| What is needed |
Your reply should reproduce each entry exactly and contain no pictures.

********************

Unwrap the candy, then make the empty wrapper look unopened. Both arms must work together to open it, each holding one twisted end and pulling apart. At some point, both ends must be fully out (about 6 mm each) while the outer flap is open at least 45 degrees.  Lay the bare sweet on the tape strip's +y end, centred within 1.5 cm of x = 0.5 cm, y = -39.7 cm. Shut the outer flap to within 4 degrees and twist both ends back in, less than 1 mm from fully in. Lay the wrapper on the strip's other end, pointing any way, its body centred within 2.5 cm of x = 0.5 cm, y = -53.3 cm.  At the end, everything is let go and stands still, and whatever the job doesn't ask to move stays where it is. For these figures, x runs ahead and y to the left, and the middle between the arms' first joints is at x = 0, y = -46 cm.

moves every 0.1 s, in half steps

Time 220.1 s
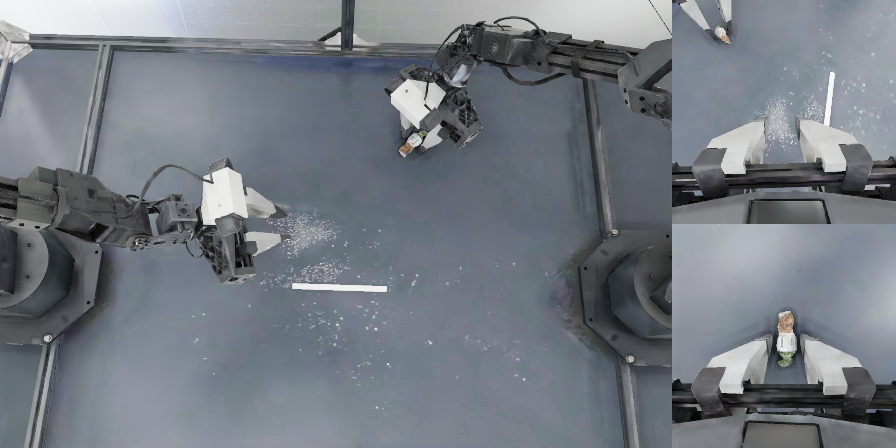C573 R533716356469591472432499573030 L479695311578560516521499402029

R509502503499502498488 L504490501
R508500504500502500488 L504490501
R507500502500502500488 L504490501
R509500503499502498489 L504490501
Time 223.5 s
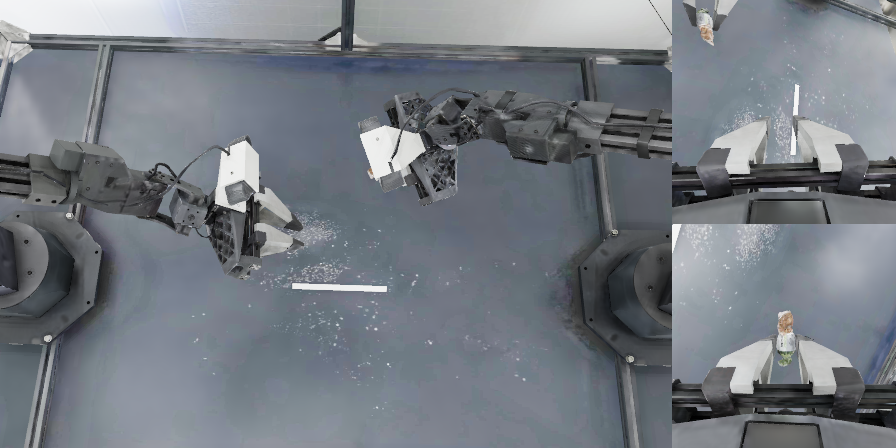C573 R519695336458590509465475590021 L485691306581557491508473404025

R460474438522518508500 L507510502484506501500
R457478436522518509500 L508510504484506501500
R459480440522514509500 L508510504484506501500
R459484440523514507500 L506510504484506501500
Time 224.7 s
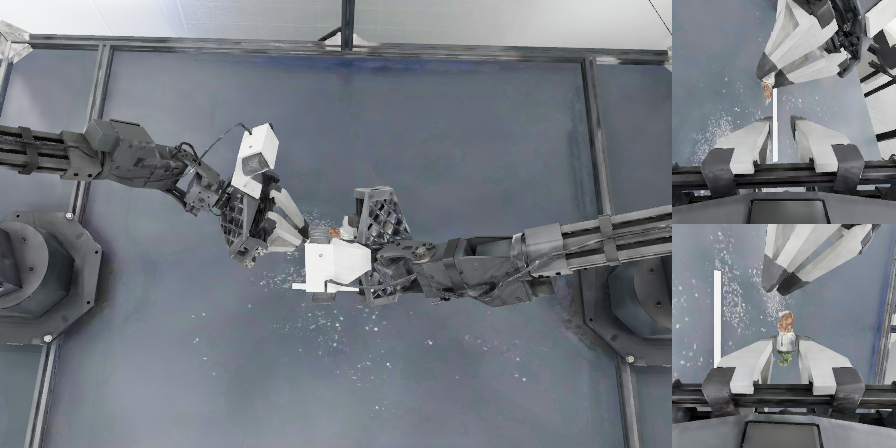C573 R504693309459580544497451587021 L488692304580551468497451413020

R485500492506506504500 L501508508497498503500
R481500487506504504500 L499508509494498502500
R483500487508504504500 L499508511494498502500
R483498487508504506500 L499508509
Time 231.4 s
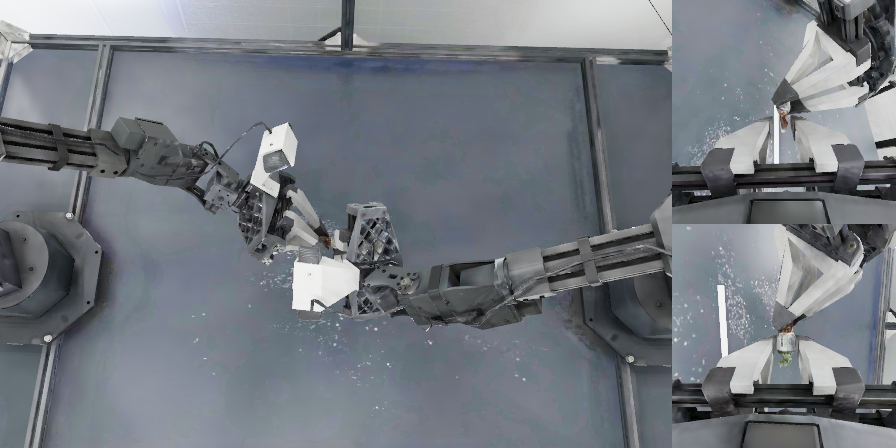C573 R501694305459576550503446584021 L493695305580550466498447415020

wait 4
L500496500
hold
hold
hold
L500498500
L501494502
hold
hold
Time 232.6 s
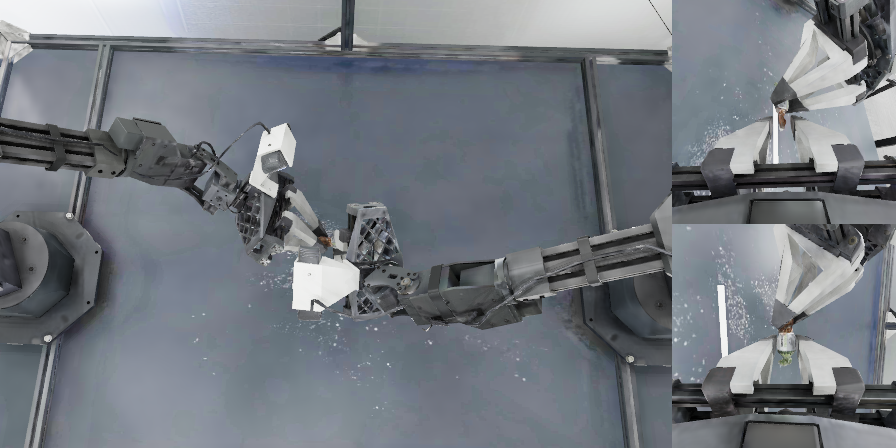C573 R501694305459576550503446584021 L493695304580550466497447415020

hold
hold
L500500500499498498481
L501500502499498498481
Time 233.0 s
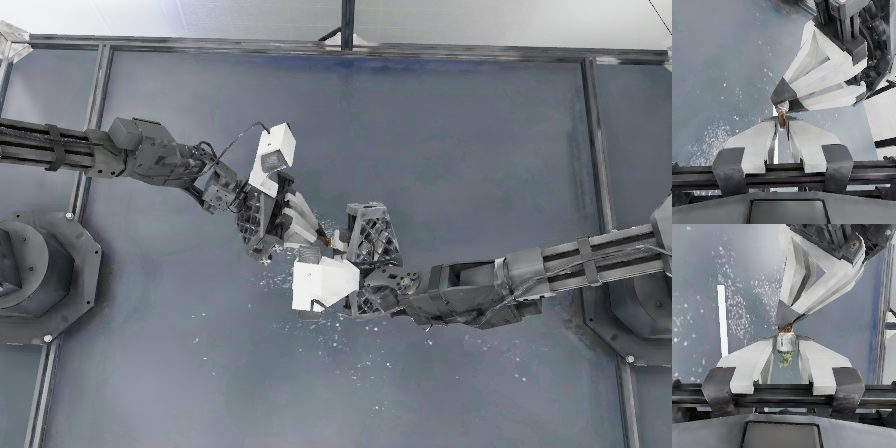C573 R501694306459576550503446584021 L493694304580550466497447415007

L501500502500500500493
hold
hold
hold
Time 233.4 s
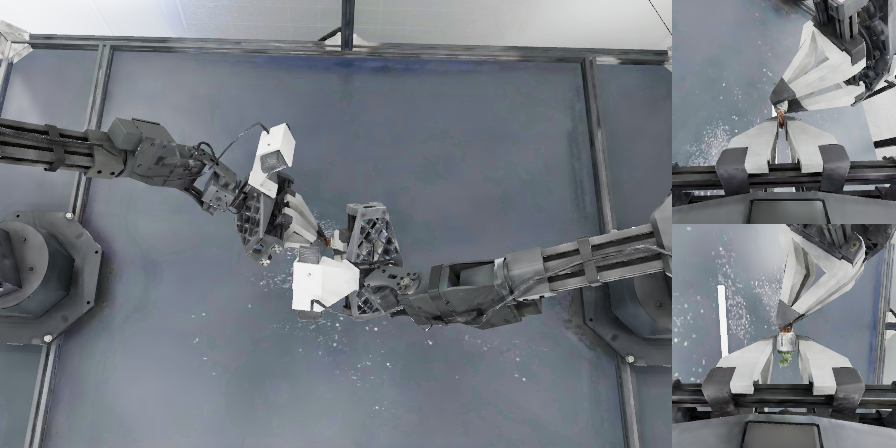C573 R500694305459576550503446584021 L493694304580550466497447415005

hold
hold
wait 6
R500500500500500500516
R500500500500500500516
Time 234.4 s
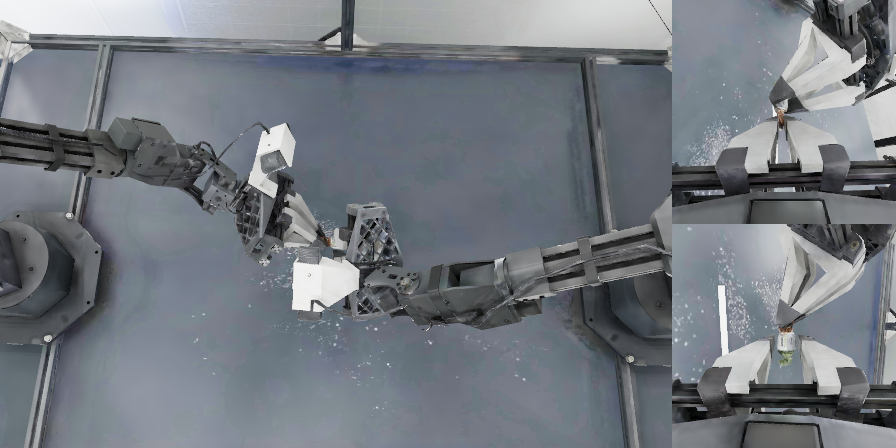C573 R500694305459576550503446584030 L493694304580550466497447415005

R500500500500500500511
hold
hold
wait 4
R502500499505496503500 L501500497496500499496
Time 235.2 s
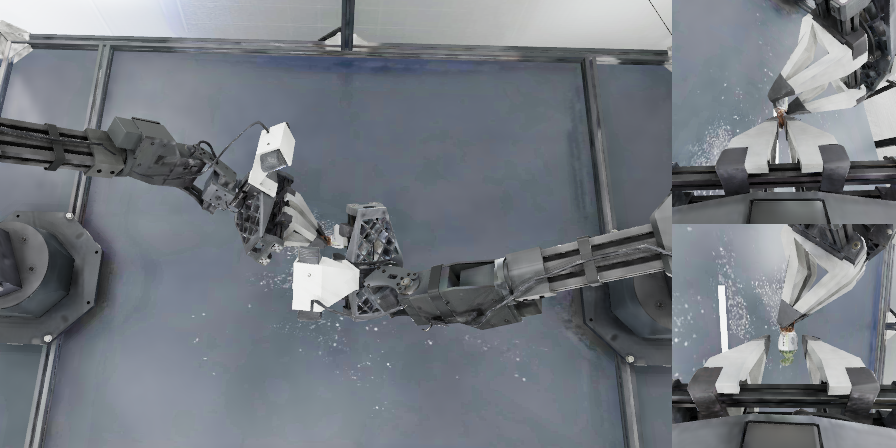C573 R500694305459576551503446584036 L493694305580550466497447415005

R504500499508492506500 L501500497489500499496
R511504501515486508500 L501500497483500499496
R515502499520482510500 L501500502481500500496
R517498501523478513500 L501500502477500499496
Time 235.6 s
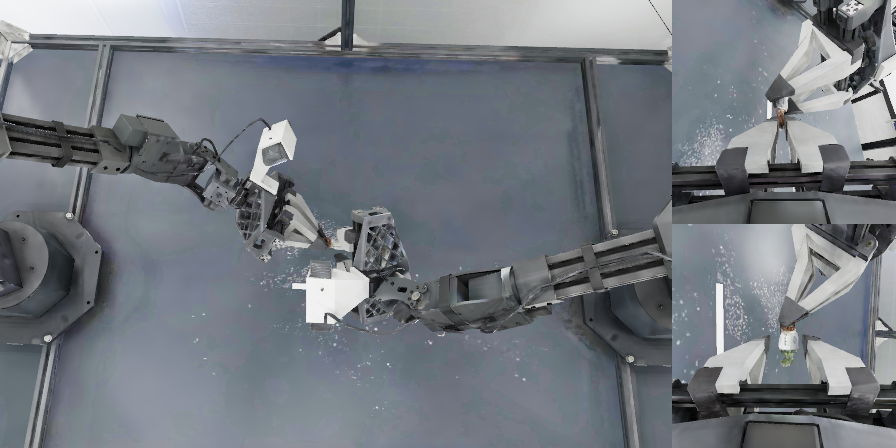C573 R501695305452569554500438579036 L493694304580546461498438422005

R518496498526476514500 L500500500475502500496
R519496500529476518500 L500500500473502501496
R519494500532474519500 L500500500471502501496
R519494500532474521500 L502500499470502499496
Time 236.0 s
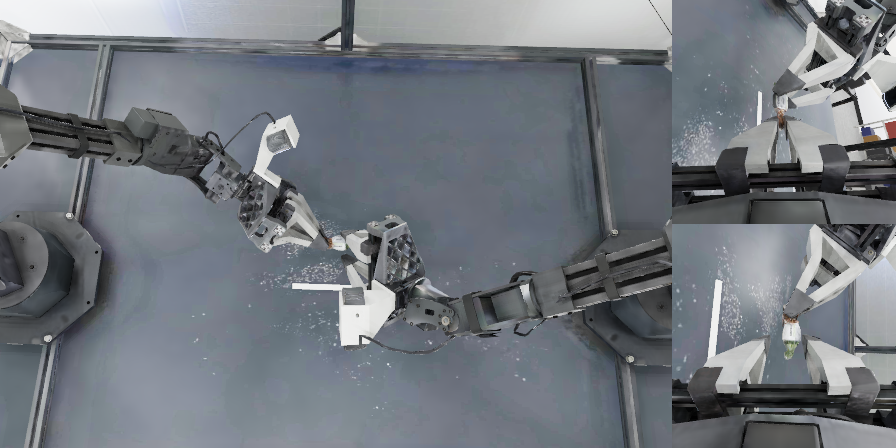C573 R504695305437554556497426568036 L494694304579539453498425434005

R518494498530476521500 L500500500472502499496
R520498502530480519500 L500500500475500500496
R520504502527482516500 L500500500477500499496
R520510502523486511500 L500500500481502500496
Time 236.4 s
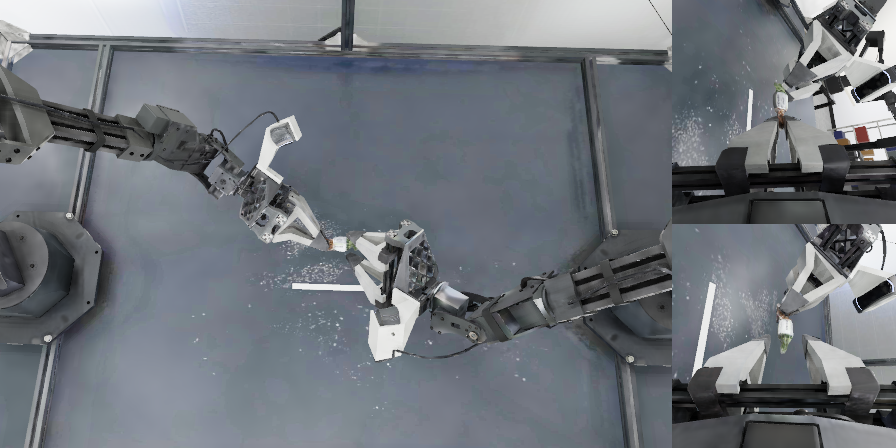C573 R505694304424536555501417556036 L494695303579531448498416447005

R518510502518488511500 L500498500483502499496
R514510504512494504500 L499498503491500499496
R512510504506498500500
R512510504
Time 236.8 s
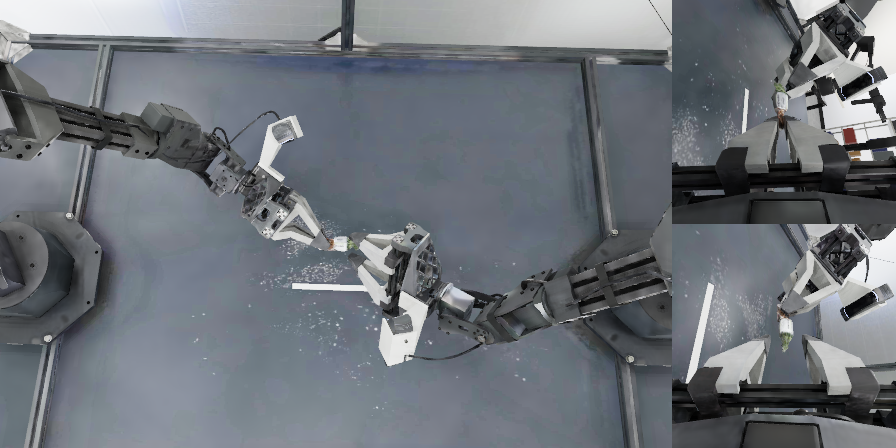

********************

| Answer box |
Unwrap the candy, then make the empty wrapper look unopened. Both arms must work together to open it, each holding one twisted end and pulling apart. At some point, both ends must be fully out (about 6 mm each) while the outer flap is open at least 45 degrees.  Lay the bare sweet on the tape strip's +y end, centred within 1.5 cm of x = 0.5 cm, y = -39.7 cm. Shut the outer flap to within 4 degrees and twist both ends back in, less than 1 mm from fully in. Lay the wrapper on the strip's other end, pointing any way, its body centred within 2.5 cm of x = 0.5 cm, y = -53.3 cm.  At the end, everything is let go and stands still, and whatever the job doesn't ask to move stays where it is. For these figures, x runs ahead and y to the left, and the middle between the arms' first joints is at x = 0, y = -46 cm.

moves every 0.1 s, in half steps

Time 220.1 s
C573 R533716356469591472432499573030 L479695311578560516521499402029

R509502503499502498488 L504490501
R508500504500502500488 L504490501
R507500502500502500488 L504490501
R509500503499502498489 L504490501
Time 223.5 s
C573 R519695336458590509465475590021 L485691306581557491508473404025

R460474438522518508500 L507510502484506501500
R457478436522518509500 L508510504484506501500
R459480440522514509500 L508510504484506501500
R459484440523514507500 L506510504484506501500
Time 224.7 s
C573 R504693309459580544497451587021 L488692304580551468497451413020

R485500492506506504500 L501508508497498503500
R481500487506504504500 L499508509494498502500
R483500487508504504500 L499508511494498502500
R483498487508504506500 L499508509
Time 231.4 s
C573 R501694305459576550503446584021 L493695305580550466498447415020

wait 4
L500496500
hold
hold
hold
L500498500
L501494502
hold
hold
Time 232.6 s
C573 R501694305459576550503446584021 L493695304580550466497447415020

hold
hold
L500500500499498498481
L501500502499498498481
Time 233.0 s
C573 R501694306459576550503446584021 L493694304580550466497447415007

L501500502500500500493
hold
hold
hold
Time 233.4 s
C573 R500694305459576550503446584021 L493694304580550466497447415005

hold
hold
wait 6
R500500500500500500516
R500500500500500500516
Time 234.4 s
C573 R500694305459576550503446584030 L493694304580550466497447415005

R500500500500500500511
hold
hold
wait 4
R502500499505496503500 L501500497496500499496
Time 235.2 s
C573 R500694305459576551503446584036 L493694305580550466497447415005

R504500499508492506500 L501500497489500499496
R511504501515486508500 L501500497483500499496
R515502499520482510500 L501500502481500500496
R517498501523478513500 L501500502477500499496
Time 235.6 s
C573 R501695305452569554500438579036 L493694304580546461498438422005

R518496498526476514500 L500500500475502500496
R519496500529476518500 L500500500473502501496
R519494500532474519500 L500500500471502501496
R519494500532474521500 L502500499470502499496
Time 236.0 s
C573 R504695305437554556497426568036 L494694304579539453498425434005

R518494498530476521500 L500500500472502499496
R520498502530480519500 L500500500475500500496
R520504502527482516500 L500500500477500499496
R520510502523486511500 L500500500481502500496
Time 236.4 s
C573 R505694304424536555501417556036 L494695303579531448498416447005

R518510502518488511500 L500498500483502499496
R514510504512494504500 L499498503491500499496
R512510504506498500500
R512510504
Time 236.8 s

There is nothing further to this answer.